New developments from around the world provide some basis for being cautiously optimistic. Recent data suggest that corporate investment retrenchment in the US has come to an end, and that productivity growth continues to be very high. The recent Bush administration tax cut -- which will add almost $200 billion to consumers' disposable income -- will stimulate expenditure, and exports have benefited from a weaker dollar. Moreover, Chairman Alan Greenspan has stated that the Federal Reserve System is ready to reduce interest rates further and to pump liquidity into the economy if needed.

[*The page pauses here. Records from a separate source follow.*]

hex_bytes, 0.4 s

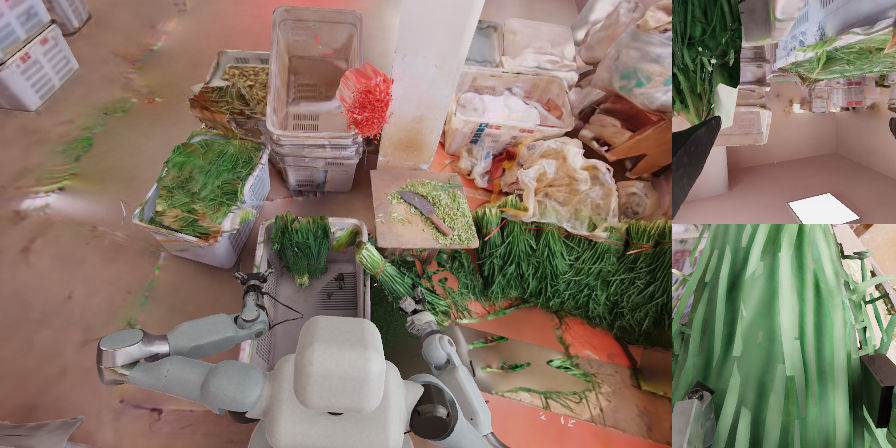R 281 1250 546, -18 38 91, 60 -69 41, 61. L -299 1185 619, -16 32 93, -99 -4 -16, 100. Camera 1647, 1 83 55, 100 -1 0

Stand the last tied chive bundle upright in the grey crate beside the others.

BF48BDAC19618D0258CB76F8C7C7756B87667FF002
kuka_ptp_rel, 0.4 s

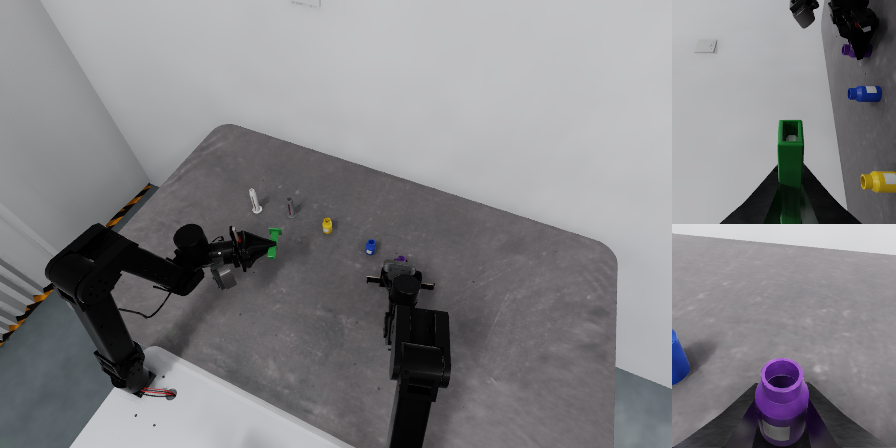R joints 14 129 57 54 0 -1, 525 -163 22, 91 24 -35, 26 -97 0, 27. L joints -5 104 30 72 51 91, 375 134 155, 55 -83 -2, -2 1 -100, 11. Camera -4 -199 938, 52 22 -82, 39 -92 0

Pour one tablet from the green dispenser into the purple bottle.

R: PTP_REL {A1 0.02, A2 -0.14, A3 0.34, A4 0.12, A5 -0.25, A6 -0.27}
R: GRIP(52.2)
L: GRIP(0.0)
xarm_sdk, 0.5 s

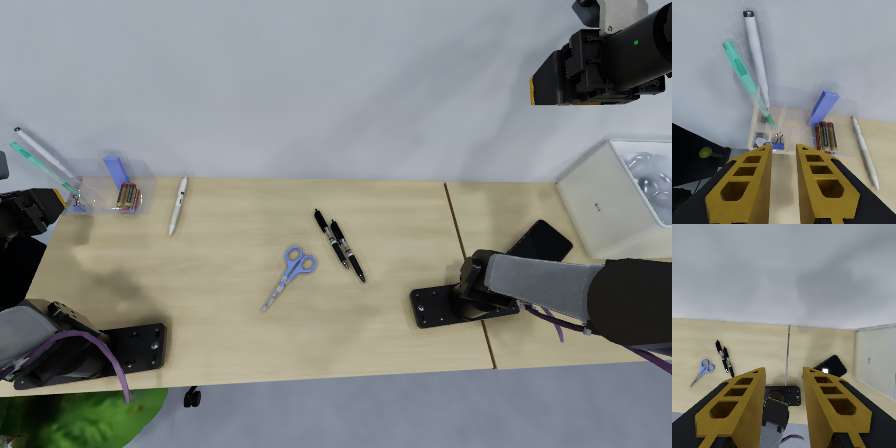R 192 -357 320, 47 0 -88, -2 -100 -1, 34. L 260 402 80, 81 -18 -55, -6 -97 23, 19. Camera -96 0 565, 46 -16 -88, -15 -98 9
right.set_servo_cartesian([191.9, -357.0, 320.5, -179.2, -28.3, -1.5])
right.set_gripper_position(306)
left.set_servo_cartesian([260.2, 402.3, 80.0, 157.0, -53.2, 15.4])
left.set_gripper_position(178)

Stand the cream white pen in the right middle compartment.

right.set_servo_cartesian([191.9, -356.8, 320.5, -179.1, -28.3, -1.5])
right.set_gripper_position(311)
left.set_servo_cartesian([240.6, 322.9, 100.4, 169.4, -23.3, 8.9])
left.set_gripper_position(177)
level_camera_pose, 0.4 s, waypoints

In Europe, Chancellor Gerhard Schroeder is finally making progress in his efforts to reform and modernize the German economy, and in spite of heavy resistance by the unions France is also moving toward modernization.

Contrary to what some had feared, the SARS epidemic has not had a major effect on economic performance in emerging Asia, and there are some signs that the large Latin American countries -- Argentina, Brazil and Mexico -- are turning the corner and that growth is picking up.

There are, however, some clouds in the horizon. The most important one is the resurgence of the "twin deficits" in the US. According to forecasts the US will run extremely large fiscal and trade deficits in 2003 and 2004. Indeed, recent figures suggest that these may reach almost $1 trillion in each year! These huge imbalances are being financed through massive sales of Treasury securities to foreign governments, especially Asian. It has been reported that China and Hong Kong alone will finance more than one-third of the US twin deficits.

If, for whatever reason, foreign governments decide to scale down their purchases of US government securities, there will be major global dislocations. First, interest rates on US government bonds will rise sharply. This will result in an increase in the cost of capital to firms and governments from around the globe. Indeed, some analysts have argued that this process has already begun, as interest rates on 10-year US Treasury bonds have increased by more than 1 full percentage point in a short period of time. Second, a sudden slowdown in foreign governments' willingness to finance the US twin deficits would result in a further and very rapid depreciation of the dollar.

But the twin deficits are not the only problem looming in the horizon. The housing market bubble in several advanced countries -- mostly in the United Kingdom and in the US -- is also a clear and present danger to the global recovery. If, as many have predicted, housing prices -- which have risen at double-digit rates in the last few years in these countries -- collapse, consumers' confidence would be severely hit and expenditure will be seriously affected. With lower expenditures come lower sales and an increase in unemployment.

In this time of global economic fragility the major central banks from around the globe should be particularly vigilant and ready to intervene to calm the markets. Moreover, fiscal authorities should be prudent and take a longer run view that emphasizes solvency and prudence. So far central bankers have done their part. Let's hope that politicians stand up to the challenge and are able to curb their fiscal appetites.